All wills executed after September 4, 1968, confer upon every executor thereunder, in the absence of a contrary provision in the will or in a court order, a wide-ranging set of administrative powers authorizing him or her so to act, provided he or she acts in good faith and with reasonable discretion. Sometime, however, the testator may wish to limit, modify, or enlarge the powers conferred upon the executor – of course, if an individual passes away intestate (without a Last Will and Testament), this is not possible.

Therefore, in accordance with N.J.S.A. 3B:14-23, unless otherwise limited by judgment, order, or the governing document, an executor or administrator shall have several powers including, but not limited to, the following:
  • To employ or compensate attorneys from estate funds for services rendered to the estate or to the fiduciary in performance of his or her duties;
  • To employ and compensate accountants from estate funds for services rendered to the estate or to the fiduciary in the performance of his or her duties;
  • To accept additions to the estate from sources other than the estate of the decedent;
  • To invest and reinvest assets of the estate in certain instances;
  • To effect and keep in force fire, rent, title, liability, casualty, or other insurance to protect estate property;
  • To take possession of, manage, sell, lease, or mortgage property owned by the estate, unless the property or any interest thereof is specifically disposed of;
  • To make repairs to estate property;
  • To execute and deliver agreements, assignments, bills of sale, contracts, deeds, notes, receipts, and any other instrument necessary or appropriate for the administration of the estate; and
  • To compromise, contest, or otherwise settle any claim in favor of the estate or fiduciary, or in favor of third persons and against the estate, including New Jersey Transfer Inheritance Tax, New Jersey and Federal Estate Tax, income and other taxes.

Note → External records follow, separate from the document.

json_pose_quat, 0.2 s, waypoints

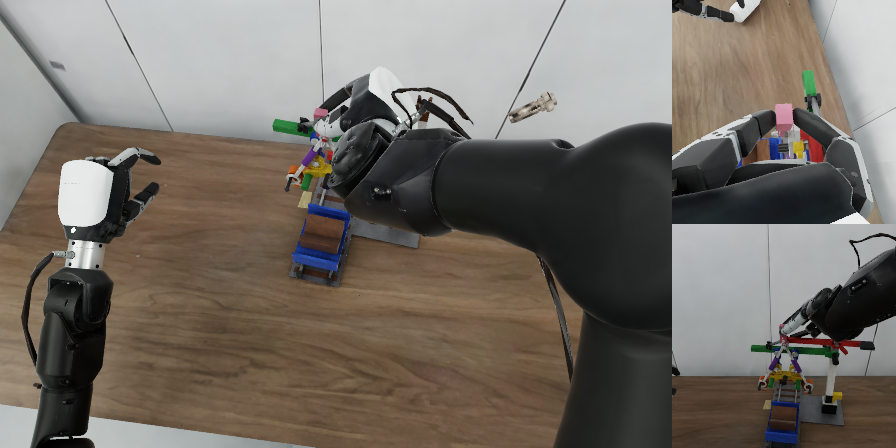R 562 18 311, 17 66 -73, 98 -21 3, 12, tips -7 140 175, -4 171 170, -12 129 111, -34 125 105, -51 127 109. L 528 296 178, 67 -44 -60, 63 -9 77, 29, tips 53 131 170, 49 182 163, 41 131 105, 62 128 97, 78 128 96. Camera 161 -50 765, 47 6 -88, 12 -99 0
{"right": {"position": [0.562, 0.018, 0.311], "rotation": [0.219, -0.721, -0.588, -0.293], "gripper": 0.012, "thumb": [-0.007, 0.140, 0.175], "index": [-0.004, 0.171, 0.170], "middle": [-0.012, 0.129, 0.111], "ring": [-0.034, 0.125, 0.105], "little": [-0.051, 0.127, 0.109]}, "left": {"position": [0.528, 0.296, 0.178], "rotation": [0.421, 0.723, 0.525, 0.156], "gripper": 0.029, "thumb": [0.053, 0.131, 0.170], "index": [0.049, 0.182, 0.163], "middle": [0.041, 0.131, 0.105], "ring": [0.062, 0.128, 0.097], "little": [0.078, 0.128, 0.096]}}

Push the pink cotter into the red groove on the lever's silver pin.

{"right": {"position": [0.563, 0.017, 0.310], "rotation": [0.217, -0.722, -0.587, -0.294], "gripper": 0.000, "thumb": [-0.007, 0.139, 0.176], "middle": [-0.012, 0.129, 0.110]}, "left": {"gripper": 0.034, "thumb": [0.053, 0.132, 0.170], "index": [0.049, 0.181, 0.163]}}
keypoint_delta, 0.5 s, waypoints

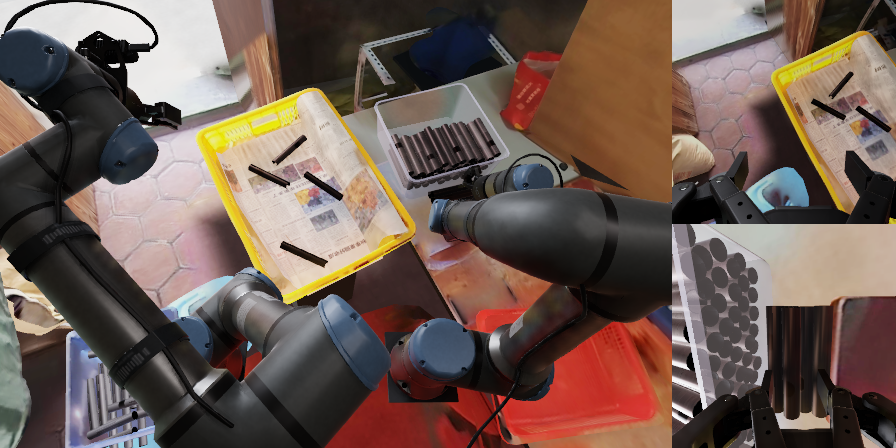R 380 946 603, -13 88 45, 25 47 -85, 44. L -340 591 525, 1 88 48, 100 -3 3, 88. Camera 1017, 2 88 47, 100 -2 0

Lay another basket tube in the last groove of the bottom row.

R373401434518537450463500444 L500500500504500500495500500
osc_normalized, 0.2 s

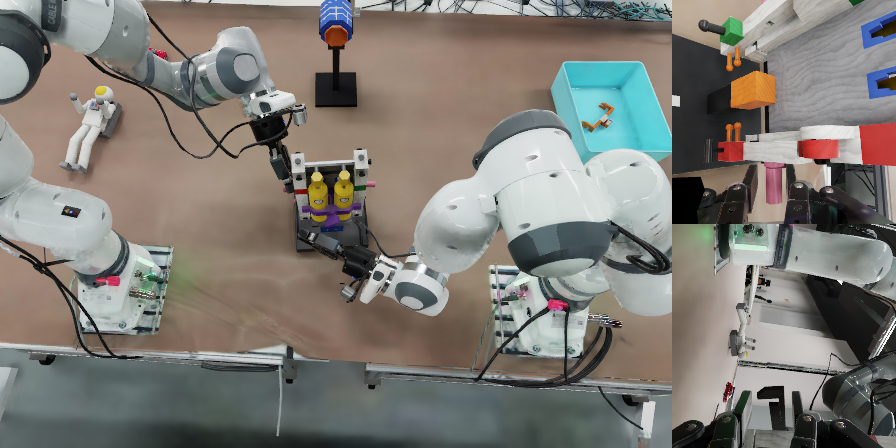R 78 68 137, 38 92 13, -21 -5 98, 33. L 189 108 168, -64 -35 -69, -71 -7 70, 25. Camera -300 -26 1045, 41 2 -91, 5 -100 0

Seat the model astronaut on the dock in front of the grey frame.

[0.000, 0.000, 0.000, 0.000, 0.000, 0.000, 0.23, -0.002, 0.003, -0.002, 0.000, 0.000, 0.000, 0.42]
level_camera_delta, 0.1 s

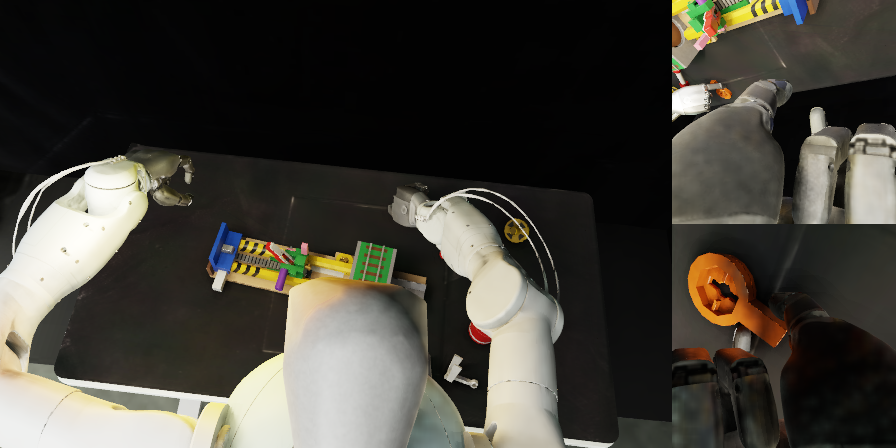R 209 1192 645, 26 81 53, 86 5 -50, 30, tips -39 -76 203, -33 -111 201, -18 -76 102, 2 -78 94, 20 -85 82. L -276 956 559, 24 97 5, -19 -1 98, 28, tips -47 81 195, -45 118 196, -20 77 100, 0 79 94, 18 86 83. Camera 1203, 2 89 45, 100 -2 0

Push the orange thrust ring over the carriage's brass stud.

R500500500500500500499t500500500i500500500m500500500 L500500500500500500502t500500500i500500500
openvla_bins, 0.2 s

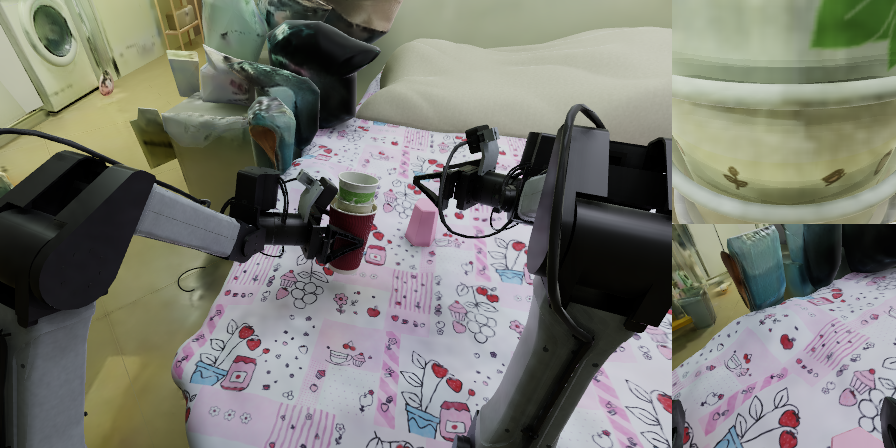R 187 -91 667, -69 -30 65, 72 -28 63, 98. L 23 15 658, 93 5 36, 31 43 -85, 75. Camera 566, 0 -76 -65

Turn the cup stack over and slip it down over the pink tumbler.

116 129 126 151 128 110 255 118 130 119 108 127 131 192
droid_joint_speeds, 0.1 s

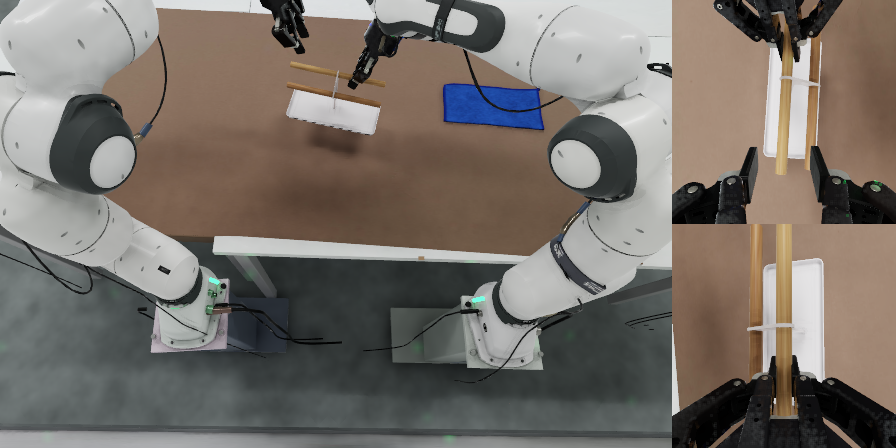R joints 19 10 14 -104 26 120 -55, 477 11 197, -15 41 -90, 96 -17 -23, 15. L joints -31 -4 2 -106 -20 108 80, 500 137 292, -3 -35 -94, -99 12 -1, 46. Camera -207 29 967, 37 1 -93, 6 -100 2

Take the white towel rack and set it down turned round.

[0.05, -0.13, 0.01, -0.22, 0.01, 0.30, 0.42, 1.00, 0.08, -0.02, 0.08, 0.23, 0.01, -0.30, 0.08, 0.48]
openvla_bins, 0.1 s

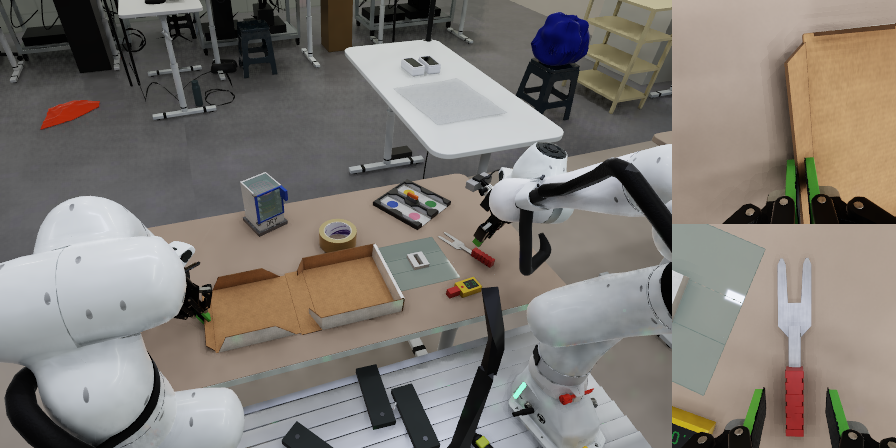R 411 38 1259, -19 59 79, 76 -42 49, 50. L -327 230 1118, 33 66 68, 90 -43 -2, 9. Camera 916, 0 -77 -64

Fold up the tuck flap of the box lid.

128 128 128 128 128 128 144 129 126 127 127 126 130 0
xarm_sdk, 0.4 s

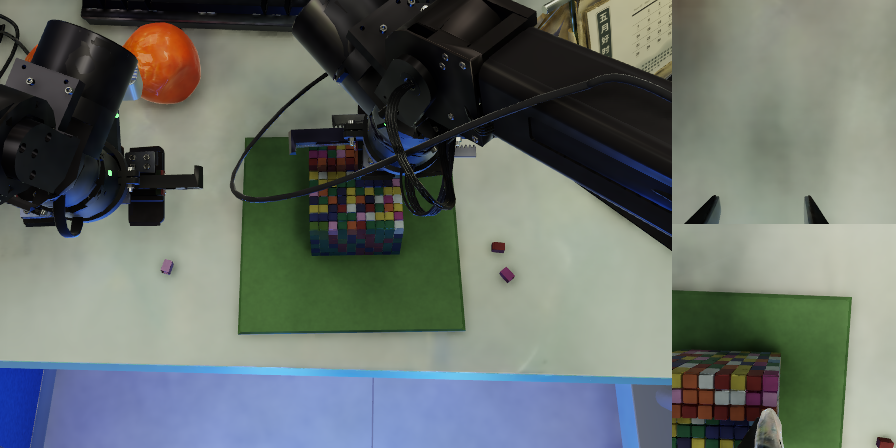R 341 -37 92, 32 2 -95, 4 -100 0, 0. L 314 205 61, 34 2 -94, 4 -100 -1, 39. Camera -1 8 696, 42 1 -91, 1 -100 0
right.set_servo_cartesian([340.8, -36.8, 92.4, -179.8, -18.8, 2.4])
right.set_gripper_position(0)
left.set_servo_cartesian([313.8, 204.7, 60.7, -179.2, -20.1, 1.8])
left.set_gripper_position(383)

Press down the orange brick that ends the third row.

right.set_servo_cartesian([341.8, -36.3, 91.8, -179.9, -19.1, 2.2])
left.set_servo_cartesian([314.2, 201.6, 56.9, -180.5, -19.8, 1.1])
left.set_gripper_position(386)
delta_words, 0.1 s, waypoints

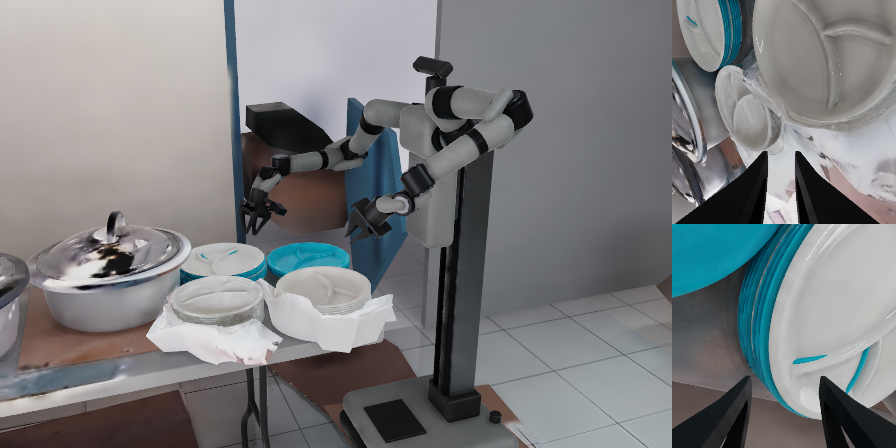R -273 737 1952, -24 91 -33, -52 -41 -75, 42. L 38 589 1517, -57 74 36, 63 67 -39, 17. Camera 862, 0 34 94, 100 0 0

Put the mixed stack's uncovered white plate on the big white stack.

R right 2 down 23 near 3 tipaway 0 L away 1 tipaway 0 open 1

Additionally, the court having jurisdiction over the estate may authorize an executor or administrator to exercise any other power, or to disclaim any other power, if the court determines that such authorization is necessary for the proper administration of the estate.
 
In sum, in administering an estate, it is essential that the fiduciary understand the scope of his or her authority and, as permitted by statute, that the fiduciary retain an experienced attorney in the event he or she has any questions or concerns as to whether he or she is taking an appropriate course of action.

Because estate and trust administration and litigation requires specialized knowledge, you may wish to consult with an experienced attorney if you are either a fiduciary or beneficiary of an estate or trust. Specifically, you may wish to contact an attorney if you have questions regarding the probate process, administration of an estate or trust, fiduciary obligations, preparation of a formal or informal accounting, refunding bonds and releases, and the procedures for filing a formal accounting or exceptions thereto. This article is for information purposes only, and is neither legal advice nor the creation of an attorney client relationship.